Rscript scripts/main.R \
  --data_file tests/data/dt_sample1.csv \
  --target_var RIBC2 \
  --drop_cols V1 \
  --task_type regression \
  --nrounds 120 \
  --early_stopping_rounds 20 \
  --output_dir tests/output_regression_fast

Full regression workflow with dt_sample1.csv and RIBC2 as the target:

Rscript scripts/main.R \
  --data_file tests/data/dt_sample1.csv \
  --target_var RIBC2 \
  --drop_cols V1 \
  --task_type regression \
  --output_dir tests/output_regression

Tab-delimited TXT input with automatic binary target encoding from Group:

Rscript scripts/main.R \
  --data_file tests/data/dt_sample3.txt \
  --target_var Group \
  --drop_cols V1 \
  --task_type binary \
  --top_n 15 \
  --output_dir tests/output_group_txt

Validation

Rscript scripts/main.R --help

Use the smoke test under ## Quick Examples for a fast validation pass. After a successful run, verify that these files exist under the selected output_dir:

  • table/lightgbm_feature_importance.csv
  • table/lightgbm_model_metrics.csv
  • table/lightgbm_remediation.csv
  • figure/lightgbm_feature_importance_<importance_type>.pdf
  • data/lightgbm_run_summary.txt
  • data/lightgbm_categorical_levels.txt if categorical or character predictors were encoded

When Not To Use

  • The input file is an unstructured note, JSON blob, or free-text report.
  • The text file delimiter is unknown and you cannot inspect or re-export it.
  • The table still contains sample IDs, patient IDs, accession numbers, or similar identifiers that should not be model features.
  • The input still contains direct identifiers or sensitive fields that you have not reviewed and removed from modeling.

Common Errors

  • SKILL_FILE_NOT_FOUND: Input file path is wrong or inaccessible.
  • SKILL_MISSING_COLUMNS: The target or requested feature columns are missing.
  • SKILL_INVALID_DATA: Data types, target encoding, or row count are unsuitable for LightGBM.
  • SKILL_DEGENERATE_MODEL: Training finished but the exported importance table is all zero and should not be interpreted.
  • SKILL_INVALID_PARAMETER: An argument value is invalid.
  • SKILL_DEPENDENCY_MISSING: Required package such as lightgbm is unavailable.
  • SKILL_TRAINING_FAILED: LightGBM training failed.

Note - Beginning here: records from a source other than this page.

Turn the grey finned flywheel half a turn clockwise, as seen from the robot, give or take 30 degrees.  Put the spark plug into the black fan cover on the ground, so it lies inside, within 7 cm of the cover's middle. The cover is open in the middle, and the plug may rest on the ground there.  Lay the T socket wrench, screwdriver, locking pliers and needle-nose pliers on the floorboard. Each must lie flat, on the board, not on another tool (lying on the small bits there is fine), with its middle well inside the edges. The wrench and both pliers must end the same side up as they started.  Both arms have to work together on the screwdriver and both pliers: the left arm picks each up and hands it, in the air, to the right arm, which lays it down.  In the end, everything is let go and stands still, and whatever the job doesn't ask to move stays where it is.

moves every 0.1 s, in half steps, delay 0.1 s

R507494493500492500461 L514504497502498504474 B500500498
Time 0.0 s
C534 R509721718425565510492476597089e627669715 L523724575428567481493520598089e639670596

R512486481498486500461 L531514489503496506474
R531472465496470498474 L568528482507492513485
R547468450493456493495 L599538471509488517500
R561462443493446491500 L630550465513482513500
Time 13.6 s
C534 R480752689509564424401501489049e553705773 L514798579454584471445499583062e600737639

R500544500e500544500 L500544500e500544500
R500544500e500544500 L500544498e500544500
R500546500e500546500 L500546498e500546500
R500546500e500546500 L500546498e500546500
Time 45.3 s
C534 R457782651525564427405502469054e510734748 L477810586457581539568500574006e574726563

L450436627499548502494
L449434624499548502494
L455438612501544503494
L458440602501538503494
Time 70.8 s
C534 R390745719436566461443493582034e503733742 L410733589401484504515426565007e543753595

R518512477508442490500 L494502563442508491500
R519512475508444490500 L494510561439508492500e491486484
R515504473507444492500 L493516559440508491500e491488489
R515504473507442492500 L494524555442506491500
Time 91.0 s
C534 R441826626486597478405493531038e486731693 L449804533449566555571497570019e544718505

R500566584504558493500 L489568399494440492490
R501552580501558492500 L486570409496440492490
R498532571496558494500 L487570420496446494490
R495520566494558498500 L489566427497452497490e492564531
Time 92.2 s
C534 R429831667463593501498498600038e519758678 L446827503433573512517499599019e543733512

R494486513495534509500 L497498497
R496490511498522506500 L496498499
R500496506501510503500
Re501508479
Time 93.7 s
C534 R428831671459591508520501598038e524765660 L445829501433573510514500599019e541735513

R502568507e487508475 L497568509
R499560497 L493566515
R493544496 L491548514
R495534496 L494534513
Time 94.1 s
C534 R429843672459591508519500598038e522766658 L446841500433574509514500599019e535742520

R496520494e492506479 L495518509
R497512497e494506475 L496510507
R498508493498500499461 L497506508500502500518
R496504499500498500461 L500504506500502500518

Before sharing exported artifacts, verify that identifier-like columns such as V1, sample IDs, or patient IDs were excluded from modeling and from any published tables. If model_quality_flag is not ok, treat the run as a diagnostic result rather than an interpretable ranking.

If the issue is not obvious, read references/troubleshooting.md.